Linear programming is a mathematical method for determining a way to achieve the best outcome (such as maximum profit /or lowest cost) in a given mathematical model for some list of requirements represented as linear relationships. Linear programming(LP) is a specific case of mathematical programming (mathematical optimization).
More formally, linear programming(LP) is a technique for the optimization of a linear objective function, subject to linear equality & linear inequality constraints. Its feasible region is a convex polyhedron, which is a set defined as the intersection of finitely many half spaces, each of which is defined by a linear inequality. Its objectives function is a real-valued affine function defined on this polyhedron. A linear programming algorithm finds a point in the polyhedron where this function has the smallest (/or/ largest) value if such point exists.

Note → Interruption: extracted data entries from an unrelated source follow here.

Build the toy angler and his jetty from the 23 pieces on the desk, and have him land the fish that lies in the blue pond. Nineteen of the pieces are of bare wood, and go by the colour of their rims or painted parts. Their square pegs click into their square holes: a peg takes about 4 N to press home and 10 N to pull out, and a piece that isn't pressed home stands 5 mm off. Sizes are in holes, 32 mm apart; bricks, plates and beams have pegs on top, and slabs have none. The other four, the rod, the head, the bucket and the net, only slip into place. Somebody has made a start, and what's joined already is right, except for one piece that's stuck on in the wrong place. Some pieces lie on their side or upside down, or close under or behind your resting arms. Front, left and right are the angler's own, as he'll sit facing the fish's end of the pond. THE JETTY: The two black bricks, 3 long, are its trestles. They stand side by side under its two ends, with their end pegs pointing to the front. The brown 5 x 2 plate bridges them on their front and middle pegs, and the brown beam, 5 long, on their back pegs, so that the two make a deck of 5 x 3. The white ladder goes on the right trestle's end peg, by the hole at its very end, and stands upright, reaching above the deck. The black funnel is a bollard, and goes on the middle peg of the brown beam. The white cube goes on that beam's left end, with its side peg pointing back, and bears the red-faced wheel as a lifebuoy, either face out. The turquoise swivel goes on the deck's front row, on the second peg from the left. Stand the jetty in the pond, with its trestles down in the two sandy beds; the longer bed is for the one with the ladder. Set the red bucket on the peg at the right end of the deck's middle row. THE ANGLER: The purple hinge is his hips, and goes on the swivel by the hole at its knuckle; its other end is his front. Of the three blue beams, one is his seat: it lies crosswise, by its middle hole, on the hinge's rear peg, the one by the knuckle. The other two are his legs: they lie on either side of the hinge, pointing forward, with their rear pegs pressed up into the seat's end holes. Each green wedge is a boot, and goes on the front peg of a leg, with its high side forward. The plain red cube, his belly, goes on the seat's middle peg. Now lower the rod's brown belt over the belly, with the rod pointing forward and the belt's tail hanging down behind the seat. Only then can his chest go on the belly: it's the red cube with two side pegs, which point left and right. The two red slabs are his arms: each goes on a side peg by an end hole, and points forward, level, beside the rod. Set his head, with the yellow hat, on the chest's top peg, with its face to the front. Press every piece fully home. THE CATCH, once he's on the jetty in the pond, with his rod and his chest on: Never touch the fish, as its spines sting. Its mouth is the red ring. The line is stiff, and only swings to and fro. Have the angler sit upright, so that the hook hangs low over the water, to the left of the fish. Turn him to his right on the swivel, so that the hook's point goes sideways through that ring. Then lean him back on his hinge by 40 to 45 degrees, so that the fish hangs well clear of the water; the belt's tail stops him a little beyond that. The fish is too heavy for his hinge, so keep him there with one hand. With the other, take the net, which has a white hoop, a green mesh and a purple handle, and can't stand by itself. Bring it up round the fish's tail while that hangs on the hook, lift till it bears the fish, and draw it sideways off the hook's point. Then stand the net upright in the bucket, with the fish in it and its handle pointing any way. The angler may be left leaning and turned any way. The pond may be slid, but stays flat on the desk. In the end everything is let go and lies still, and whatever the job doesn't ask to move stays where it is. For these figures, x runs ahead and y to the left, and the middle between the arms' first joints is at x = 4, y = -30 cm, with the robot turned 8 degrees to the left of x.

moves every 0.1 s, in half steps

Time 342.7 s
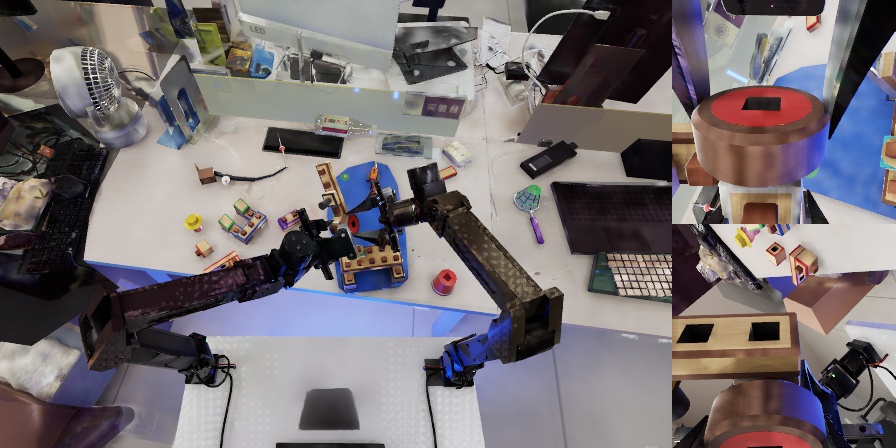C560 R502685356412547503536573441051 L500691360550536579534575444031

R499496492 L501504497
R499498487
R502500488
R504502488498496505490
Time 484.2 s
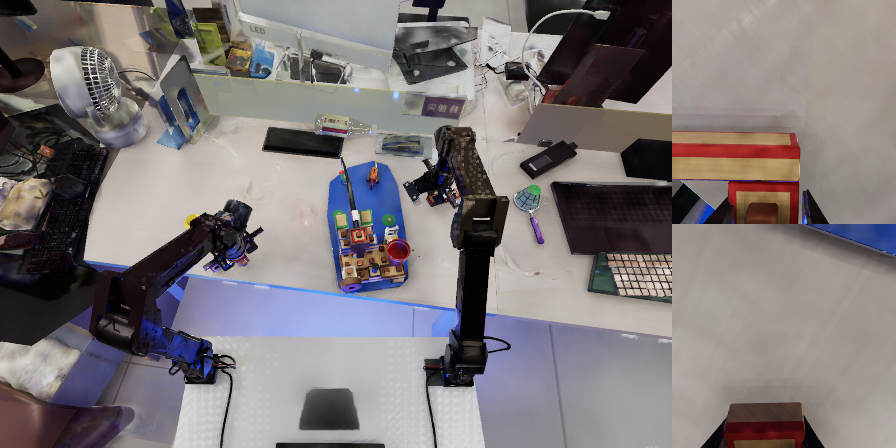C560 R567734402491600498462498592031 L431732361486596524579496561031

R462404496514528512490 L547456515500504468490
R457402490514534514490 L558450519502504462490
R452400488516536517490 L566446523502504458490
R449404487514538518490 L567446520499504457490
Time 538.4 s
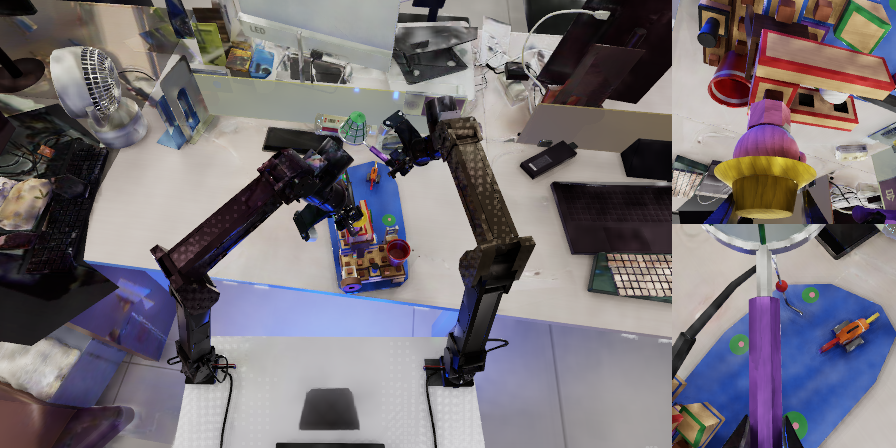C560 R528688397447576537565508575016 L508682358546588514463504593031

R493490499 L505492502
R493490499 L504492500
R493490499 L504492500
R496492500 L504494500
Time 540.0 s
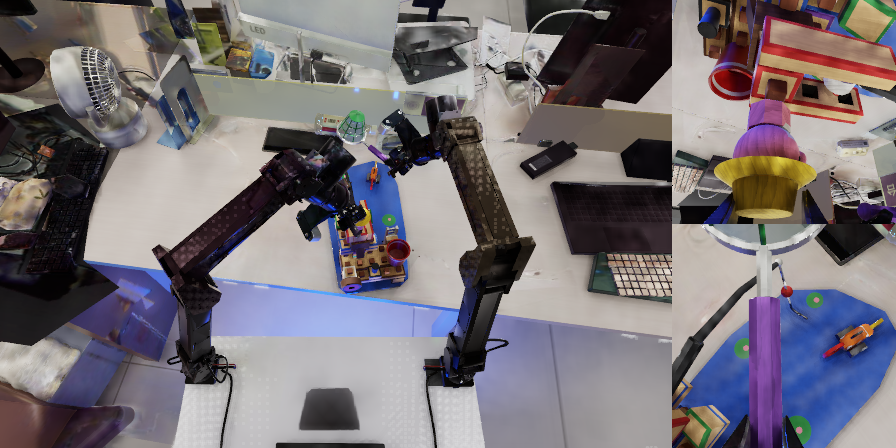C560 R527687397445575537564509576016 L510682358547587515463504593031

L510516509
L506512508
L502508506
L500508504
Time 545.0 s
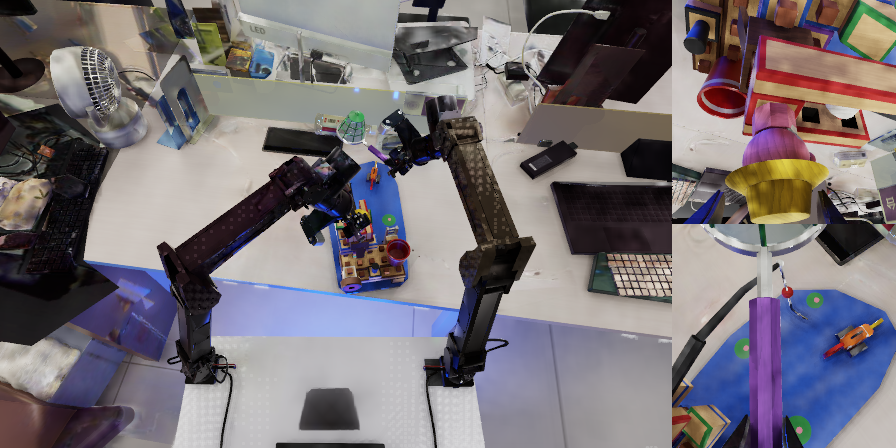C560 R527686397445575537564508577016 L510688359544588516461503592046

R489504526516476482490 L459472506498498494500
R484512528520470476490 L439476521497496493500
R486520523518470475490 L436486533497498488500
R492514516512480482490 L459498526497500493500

Linear programs are problems; that can be expressed in canonical form:
Maximize c x
Subject to Ax < b
and x > 0
where x represents the vector of variables (to be determined), c & b are vectors of (known) coefficients, A is a (known) matrix of coefficients, & (.)T is the matrix transpose. The expression to be maximized /or/ minimized is called the objective function (cTx in this case). The inequalities Ax ≤ b are the constraints, which specify a convex polytope over which the objective function is to be optimized. In this context, 2 vectors are comparable when they have the same dimensions. If every entry in the first is < or equal-to the corresponding entry in the second then we can say the first vector is less-than(<) or equal-to(=) the second vector.
Linear programming(LP) can be applied to various fields of study. It is used in business & economics, but can also be utilized for some engineering problems. Industries that use linear programming models include telecommunications, energy, transportation, & manufacturing. It has proved useful in modeling diverse types of problems in planning, routing, scheduling, assignment, & design.